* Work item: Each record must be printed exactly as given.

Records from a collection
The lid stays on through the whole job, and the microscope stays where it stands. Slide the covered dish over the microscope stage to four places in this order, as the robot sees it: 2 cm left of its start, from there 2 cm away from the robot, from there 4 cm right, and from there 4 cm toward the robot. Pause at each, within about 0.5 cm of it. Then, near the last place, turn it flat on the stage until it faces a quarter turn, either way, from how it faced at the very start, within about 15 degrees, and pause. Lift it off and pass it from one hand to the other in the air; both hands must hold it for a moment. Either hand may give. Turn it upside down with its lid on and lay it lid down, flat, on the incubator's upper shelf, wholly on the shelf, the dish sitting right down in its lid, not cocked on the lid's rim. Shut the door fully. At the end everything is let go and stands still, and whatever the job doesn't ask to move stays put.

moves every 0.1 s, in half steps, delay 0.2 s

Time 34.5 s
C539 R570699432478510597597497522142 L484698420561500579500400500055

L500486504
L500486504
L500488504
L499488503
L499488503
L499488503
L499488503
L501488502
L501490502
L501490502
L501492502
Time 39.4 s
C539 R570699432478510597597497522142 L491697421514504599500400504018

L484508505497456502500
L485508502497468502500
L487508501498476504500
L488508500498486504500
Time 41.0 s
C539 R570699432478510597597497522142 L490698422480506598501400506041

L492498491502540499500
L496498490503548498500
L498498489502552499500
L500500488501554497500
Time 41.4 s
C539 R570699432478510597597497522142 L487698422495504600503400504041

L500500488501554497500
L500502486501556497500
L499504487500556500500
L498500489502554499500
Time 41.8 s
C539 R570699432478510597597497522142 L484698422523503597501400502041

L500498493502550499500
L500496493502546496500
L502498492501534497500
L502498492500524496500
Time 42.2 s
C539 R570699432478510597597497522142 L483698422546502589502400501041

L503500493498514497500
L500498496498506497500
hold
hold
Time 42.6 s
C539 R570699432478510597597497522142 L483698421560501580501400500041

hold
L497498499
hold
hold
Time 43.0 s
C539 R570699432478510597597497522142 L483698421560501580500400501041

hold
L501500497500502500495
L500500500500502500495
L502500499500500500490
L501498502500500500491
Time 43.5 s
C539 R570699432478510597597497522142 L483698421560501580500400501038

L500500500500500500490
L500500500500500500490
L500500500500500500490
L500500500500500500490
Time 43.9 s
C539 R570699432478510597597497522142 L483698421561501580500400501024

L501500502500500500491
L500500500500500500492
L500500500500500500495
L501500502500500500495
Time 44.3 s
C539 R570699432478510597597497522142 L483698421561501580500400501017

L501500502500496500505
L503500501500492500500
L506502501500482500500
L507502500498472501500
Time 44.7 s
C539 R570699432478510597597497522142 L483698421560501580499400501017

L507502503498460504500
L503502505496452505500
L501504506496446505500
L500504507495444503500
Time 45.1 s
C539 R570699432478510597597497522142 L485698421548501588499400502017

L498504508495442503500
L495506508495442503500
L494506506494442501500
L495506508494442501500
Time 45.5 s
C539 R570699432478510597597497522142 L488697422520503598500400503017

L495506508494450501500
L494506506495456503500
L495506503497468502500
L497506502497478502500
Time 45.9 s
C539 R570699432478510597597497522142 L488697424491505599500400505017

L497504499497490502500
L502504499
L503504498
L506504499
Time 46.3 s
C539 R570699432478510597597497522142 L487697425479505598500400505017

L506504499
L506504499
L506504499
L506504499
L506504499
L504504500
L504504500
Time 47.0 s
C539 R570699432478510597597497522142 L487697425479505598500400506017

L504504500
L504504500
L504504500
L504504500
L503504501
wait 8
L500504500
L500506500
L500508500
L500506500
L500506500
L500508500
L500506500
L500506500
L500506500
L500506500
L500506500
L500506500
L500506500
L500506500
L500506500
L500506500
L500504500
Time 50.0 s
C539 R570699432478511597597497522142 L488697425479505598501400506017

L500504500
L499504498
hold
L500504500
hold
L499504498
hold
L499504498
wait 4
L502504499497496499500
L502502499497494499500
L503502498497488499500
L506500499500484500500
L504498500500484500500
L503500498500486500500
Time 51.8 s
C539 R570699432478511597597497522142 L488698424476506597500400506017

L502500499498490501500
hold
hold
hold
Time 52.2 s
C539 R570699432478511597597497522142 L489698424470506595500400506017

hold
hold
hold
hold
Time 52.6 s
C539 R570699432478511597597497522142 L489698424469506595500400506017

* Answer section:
The lid stays on through the whole job, and the microscope stays where it stands. Slide the covered dish over the microscope stage to four places in this order, as the robot sees it: 2 cm left of its start, from there 2 cm away from the robot, from there 4 cm right, and from there 4 cm toward the robot. Pause at each, within about 0.5 cm of it. Then, near the last place, turn it flat on the stage until it faces a quarter turn, either way, from how it faced at the very start, within about 15 degrees, and pause. Lift it off and pass it from one hand to the other in the air; both hands must hold it for a moment. Either hand may give. Turn it upside down with its lid on and lay it lid down, flat, on the incubator's upper shelf, wholly on the shelf, the dish sitting right down in its lid, not cocked on the lid's rim. Shut the door fully. At the end everything is let go and stands still, and whatever the job doesn't ask to move stays put.

moves every 0.1 s, in half steps, delay 0.2 s

Time 34.5 s
C539 R570699432478510597597497522142 L484698420561500579500400500055

L500486504
L500486504
L500488504
L499488503
L499488503
L499488503
L499488503
L501488502
L501490502
L501490502
L501492502
Time 39.4 s
C539 R570699432478510597597497522142 L491697421514504599500400504018

L484508505497456502500
L485508502497468502500
L487508501498476504500
L488508500498486504500
Time 41.0 s
C539 R570699432478510597597497522142 L490698422480506598501400506041

L492498491502540499500
L496498490503548498500
L498498489502552499500
L500500488501554497500
Time 41.4 s
C539 R570699432478510597597497522142 L487698422495504600503400504041

L500500488501554497500
L500502486501556497500
L499504487500556500500
L498500489502554499500
Time 41.8 s
C539 R570699432478510597597497522142 L484698422523503597501400502041

L500498493502550499500
L500496493502546496500
L502498492501534497500
L502498492500524496500
Time 42.2 s
C539 R570699432478510597597497522142 L483698422546502589502400501041

L503500493498514497500
L500498496498506497500
hold
hold
Time 42.6 s
C539 R570699432478510597597497522142 L483698421560501580501400500041

hold
L497498499
hold
hold
Time 43.0 s
C539 R570699432478510597597497522142 L483698421560501580500400501041

hold
L501500497500502500495
L500500500500502500495
L502500499500500500490
L501498502500500500491
Time 43.5 s
C539 R570699432478510597597497522142 L483698421560501580500400501038

L500500500500500500490
L500500500500500500490
L500500500500500500490
L500500500500500500490
Time 43.9 s
C539 R570699432478510597597497522142 L483698421561501580500400501024

L501500502500500500491
L500500500500500500492
L500500500500500500495
L501500502500500500495
Time 44.3 s
C539 R570699432478510597597497522142 L483698421561501580500400501017

L501500502500496500505
L503500501500492500500
L506502501500482500500
L507502500498472501500
Time 44.7 s
C539 R570699432478510597597497522142 L483698421560501580499400501017

L507502503498460504500
L503502505496452505500
L501504506496446505500
L500504507495444503500
Time 45.1 s
C539 R570699432478510597597497522142 L485698421548501588499400502017

L498504508495442503500
L495506508495442503500
L494506506494442501500
L495506508494442501500
Time 45.5 s
C539 R570699432478510597597497522142 L488697422520503598500400503017

L495506508494450501500
L494506506495456503500
L495506503497468502500
L497506502497478502500
Time 45.9 s
C539 R570699432478510597597497522142 L488697424491505599500400505017

L497504499497490502500
L502504499
L503504498
L506504499
Time 46.3 s
C539 R570699432478510597597497522142 L487697425479505598500400505017

L506504499
L506504499
L506504499
L506504499
L506504499
L504504500
L504504500
Time 47.0 s
C539 R570699432478510597597497522142 L487697425479505598500400506017

L504504500
L504504500
L504504500
L504504500
L503504501
wait 8
L500504500
L500506500
L500508500
L500506500
L500506500
L500508500
L500506500
L500506500
L500506500
L500506500
L500506500
L500506500
L500506500
L500506500
L500506500
L500506500
L500504500
Time 50.0 s
C539 R570699432478511597597497522142 L488697425479505598501400506017

L500504500
L499504498
hold
L500504500
hold
L499504498
hold
L499504498
wait 4
L502504499497496499500
L502502499497494499500
L503502498497488499500
L506500499500484500500
L504498500500484500500
L503500498500486500500
Time 51.8 s
C539 R570699432478511597597497522142 L488698424476506597500400506017

L502500499498490501500
hold
hold
hold
Time 52.2 s
C539 R570699432478511597597497522142 L489698424470506595500400506017

hold
hold
hold
hold
Time 52.6 s
C539 R570699432478511597597497522142 L489698424469506595500400506017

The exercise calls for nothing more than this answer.